Evaluation of a prospective radiation oncology departmental team review process using standardized simulation directives.

INTRODUCTION

The primary objective of this study is to evaluate the utility and value of an institutional, multi-disciplinary radiation oncology team review process prior to radiotherapy (RT) simulation.

METHODS

Over a period of 3 months and through an iterative team-based process, a standardized simulation requisition directive (SSRD) was developed, piloted, modified, and subsequently implemented for all patients treated with external beam RT at a single tertiary care institution from January to December 2020. The SSRDs were reviewed at a daily multi-disciplinary radiation oncology team review conference; modifications consequential to the review were prospectively recorded in a quality database.

RESULTS

1500 consecutive SSRDs were prospectively reviewed for this study. 397 modifications on 290 (19.3%) SSRDs were recorded and parsed into 5 main categories and 18 subcategories.

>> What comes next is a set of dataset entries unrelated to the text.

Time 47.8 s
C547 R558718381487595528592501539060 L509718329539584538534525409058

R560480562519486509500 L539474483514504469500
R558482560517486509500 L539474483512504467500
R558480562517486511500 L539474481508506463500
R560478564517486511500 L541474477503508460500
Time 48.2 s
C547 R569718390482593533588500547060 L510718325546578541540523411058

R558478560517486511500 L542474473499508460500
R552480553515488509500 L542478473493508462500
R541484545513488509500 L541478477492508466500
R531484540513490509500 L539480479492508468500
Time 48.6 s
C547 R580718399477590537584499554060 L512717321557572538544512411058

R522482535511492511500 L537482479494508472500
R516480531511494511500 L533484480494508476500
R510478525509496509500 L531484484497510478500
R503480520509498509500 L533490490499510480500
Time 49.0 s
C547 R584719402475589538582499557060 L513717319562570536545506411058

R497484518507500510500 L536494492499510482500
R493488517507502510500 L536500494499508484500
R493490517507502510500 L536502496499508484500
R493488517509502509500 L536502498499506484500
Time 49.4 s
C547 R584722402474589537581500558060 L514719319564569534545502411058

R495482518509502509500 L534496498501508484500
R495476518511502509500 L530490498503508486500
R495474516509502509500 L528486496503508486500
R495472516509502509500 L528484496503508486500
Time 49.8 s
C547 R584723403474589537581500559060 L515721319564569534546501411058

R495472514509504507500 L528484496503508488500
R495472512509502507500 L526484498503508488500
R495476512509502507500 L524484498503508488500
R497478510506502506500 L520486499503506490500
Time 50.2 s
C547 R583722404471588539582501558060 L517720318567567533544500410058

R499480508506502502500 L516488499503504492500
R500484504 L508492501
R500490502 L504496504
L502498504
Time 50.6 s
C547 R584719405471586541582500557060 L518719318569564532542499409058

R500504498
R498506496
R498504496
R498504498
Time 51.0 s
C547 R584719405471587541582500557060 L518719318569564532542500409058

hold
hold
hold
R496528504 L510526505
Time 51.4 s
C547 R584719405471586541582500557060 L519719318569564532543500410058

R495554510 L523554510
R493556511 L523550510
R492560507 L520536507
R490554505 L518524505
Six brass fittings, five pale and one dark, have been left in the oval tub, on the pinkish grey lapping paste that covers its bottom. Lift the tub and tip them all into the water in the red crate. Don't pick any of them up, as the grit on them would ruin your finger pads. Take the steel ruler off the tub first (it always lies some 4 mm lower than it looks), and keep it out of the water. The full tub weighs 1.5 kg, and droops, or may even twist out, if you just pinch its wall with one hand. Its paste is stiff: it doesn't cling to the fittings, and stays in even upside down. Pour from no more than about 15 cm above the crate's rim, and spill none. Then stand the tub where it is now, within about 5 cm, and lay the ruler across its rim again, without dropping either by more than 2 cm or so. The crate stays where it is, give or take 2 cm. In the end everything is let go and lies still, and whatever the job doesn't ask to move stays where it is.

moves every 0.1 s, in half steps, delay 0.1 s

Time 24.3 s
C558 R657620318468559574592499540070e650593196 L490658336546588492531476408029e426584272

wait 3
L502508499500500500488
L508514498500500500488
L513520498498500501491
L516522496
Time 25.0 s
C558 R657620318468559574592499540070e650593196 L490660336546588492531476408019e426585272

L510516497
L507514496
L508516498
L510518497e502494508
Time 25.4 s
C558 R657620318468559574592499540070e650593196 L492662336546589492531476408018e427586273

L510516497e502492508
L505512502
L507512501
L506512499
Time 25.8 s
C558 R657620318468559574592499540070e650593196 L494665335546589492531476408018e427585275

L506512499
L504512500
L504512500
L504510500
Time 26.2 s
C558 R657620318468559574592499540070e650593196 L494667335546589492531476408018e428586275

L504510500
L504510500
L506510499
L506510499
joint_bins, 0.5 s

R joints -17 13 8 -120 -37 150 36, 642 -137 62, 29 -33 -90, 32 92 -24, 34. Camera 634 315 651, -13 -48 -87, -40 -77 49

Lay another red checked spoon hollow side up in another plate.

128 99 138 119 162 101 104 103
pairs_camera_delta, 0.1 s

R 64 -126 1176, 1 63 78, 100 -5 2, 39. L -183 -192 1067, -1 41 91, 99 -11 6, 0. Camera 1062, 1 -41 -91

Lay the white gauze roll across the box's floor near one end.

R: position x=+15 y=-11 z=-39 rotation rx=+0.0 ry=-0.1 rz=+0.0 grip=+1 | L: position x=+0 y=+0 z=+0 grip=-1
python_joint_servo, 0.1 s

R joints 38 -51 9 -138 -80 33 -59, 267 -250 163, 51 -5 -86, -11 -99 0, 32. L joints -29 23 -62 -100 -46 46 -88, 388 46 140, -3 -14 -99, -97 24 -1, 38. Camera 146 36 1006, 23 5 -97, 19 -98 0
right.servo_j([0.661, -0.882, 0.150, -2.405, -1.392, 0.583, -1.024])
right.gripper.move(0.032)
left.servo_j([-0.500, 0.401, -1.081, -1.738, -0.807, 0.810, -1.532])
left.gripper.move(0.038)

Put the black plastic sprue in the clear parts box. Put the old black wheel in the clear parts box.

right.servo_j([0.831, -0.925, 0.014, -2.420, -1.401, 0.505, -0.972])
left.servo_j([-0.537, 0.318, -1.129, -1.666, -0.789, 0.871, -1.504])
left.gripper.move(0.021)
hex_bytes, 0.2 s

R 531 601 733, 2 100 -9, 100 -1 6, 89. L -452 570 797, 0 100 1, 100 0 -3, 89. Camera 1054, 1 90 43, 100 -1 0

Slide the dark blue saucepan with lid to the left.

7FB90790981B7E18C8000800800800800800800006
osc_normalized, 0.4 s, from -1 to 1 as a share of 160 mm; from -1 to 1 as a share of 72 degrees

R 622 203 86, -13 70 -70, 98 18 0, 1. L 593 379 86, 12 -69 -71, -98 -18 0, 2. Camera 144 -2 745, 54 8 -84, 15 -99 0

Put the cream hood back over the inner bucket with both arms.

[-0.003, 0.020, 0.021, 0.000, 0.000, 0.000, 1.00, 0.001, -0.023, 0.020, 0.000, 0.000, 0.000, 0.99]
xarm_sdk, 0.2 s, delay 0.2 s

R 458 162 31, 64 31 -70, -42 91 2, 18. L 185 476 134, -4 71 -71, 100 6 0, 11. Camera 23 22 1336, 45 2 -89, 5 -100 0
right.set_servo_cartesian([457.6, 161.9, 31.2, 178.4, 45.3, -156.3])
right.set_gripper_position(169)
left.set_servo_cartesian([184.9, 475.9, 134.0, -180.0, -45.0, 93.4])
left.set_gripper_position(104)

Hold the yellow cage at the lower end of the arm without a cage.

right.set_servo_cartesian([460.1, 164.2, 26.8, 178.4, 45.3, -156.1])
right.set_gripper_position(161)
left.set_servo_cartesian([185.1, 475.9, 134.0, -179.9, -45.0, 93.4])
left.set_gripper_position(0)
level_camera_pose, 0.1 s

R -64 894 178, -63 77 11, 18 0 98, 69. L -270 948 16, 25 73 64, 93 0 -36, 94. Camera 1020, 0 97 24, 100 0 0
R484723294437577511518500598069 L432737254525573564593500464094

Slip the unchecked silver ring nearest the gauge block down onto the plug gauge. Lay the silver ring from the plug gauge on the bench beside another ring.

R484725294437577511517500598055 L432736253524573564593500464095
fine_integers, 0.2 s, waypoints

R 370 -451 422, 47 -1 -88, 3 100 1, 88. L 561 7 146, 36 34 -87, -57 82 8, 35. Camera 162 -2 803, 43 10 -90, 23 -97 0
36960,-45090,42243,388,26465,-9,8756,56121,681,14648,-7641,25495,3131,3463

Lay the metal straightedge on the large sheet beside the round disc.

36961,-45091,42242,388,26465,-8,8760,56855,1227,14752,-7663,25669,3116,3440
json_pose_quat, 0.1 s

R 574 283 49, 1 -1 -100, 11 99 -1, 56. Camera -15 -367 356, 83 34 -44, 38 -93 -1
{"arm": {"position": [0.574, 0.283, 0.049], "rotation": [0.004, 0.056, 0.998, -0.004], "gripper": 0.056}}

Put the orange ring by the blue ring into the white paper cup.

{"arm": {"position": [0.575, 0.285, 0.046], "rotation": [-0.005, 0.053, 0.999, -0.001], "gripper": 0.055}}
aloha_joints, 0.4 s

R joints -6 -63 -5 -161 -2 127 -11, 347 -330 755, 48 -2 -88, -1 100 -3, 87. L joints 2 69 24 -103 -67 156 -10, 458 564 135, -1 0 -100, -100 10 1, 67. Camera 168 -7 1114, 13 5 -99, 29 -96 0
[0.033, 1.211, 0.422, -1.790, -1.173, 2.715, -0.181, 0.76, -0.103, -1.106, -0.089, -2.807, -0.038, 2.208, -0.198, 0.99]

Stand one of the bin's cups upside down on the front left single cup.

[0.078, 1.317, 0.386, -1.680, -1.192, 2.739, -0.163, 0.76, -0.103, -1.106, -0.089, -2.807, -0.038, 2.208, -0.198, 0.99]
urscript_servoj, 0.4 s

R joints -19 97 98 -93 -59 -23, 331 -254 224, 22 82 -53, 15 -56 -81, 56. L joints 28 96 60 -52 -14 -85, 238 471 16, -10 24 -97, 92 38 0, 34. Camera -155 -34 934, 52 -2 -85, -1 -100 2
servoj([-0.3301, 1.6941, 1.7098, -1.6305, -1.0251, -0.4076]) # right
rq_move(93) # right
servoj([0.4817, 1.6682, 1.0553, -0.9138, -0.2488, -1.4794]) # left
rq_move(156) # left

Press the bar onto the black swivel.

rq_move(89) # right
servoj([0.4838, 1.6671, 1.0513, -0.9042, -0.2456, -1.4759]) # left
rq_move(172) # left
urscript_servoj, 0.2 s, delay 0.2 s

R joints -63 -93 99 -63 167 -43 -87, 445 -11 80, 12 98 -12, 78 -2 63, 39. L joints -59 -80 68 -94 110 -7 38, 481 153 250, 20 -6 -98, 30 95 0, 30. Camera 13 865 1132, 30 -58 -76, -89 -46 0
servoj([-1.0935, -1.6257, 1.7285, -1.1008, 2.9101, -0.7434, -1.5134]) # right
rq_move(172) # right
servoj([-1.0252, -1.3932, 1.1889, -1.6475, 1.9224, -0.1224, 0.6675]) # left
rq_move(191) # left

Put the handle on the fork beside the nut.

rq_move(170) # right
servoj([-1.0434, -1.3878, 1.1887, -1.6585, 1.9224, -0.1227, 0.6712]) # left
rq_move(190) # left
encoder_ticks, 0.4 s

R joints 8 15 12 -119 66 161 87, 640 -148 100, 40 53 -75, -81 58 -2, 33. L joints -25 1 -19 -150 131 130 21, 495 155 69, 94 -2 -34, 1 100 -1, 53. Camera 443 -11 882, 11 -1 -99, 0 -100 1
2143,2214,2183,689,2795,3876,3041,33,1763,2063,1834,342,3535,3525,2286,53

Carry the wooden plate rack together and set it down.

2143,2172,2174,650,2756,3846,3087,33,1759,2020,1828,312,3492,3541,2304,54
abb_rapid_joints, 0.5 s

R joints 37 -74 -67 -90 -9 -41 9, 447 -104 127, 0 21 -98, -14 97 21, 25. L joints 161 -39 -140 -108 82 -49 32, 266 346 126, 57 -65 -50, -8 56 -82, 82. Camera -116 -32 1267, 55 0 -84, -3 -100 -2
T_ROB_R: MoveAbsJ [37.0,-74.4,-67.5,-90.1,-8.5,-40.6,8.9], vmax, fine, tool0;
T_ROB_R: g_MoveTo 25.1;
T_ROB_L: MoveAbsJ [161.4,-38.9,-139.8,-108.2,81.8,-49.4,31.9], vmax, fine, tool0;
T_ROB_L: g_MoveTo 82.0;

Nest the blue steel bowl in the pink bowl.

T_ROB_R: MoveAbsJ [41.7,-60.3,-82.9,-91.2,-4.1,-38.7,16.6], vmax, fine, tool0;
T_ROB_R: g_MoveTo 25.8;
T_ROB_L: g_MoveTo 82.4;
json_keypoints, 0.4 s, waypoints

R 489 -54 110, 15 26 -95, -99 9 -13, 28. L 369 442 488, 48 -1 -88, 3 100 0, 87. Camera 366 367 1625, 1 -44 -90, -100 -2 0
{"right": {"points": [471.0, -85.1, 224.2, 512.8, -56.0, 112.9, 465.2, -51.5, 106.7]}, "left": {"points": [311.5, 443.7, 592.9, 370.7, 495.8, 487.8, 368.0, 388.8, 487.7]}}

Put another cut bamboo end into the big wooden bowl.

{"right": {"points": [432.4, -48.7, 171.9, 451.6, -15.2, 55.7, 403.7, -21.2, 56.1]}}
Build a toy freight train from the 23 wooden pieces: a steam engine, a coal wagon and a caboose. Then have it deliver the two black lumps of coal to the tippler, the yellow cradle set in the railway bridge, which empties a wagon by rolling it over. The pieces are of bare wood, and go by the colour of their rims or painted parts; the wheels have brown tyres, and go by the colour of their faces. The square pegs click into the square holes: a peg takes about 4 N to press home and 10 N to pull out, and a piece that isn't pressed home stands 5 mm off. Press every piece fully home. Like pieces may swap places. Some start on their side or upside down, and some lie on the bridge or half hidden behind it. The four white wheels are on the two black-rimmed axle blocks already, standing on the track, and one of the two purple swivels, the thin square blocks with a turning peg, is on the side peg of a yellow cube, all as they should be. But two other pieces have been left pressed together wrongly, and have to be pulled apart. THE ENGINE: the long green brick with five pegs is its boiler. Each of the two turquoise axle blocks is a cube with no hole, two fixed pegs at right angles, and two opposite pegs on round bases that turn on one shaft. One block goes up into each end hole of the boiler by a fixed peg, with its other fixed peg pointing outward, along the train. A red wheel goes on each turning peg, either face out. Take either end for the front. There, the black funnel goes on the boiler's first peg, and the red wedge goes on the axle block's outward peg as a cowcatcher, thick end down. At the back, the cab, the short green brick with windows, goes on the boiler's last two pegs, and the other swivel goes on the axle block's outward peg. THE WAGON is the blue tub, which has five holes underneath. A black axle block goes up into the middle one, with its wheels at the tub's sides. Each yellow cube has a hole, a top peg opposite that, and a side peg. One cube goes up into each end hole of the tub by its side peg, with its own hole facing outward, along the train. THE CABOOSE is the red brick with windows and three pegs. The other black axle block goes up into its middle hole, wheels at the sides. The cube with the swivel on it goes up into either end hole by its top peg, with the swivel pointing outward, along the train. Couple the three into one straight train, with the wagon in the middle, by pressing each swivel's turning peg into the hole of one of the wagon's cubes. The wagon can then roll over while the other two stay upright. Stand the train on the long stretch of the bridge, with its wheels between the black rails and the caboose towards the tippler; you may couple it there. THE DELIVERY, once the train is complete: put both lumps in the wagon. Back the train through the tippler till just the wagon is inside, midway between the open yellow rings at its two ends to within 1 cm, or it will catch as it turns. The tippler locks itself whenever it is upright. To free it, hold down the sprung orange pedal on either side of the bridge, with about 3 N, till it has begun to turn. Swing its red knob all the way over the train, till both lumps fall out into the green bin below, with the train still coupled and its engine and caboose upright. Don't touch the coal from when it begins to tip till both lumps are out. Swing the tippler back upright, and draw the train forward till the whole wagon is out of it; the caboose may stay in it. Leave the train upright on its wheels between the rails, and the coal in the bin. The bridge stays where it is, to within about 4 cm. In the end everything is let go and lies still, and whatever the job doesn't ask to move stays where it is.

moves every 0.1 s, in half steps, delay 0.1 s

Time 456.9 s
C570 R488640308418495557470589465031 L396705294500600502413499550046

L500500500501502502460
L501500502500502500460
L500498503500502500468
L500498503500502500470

The most common modifications resulted from changes in immobilization device (n = 88, 22.2%), RT care path (n = 56, 14.1%), and arm positioning (n = 43, 10.8%). On univariate analysis, modifications were associated with RT intent, scan parameters, tumor site, and consultation type. An increased rate modifications was observed for patients had telemedicine consults (n = 101, 22.7%) compared to in-person consultations (n = 189, 17.9%) (p = 0.032). Using logistic regression analysis, there was also a statistically significant relationship between postoperative RT delivery and modification rates (OR: 2.913, 95% CI: 1.014-8.372) (p = 0.0126). Overall, only 14 patients (0.9%) needed re-simulation during the entire study period.

CONCLUSIONS

Prospective multi-disciplinary radiation oncology team review prior to simulation identifies actionable change in approximately 19% of procedures, and results in an extremely low rate (<1%) of re-simulation. As departmental processes transition to virtual platforms, thorough attention is needed to identify patients at higher risk of simulation modifications.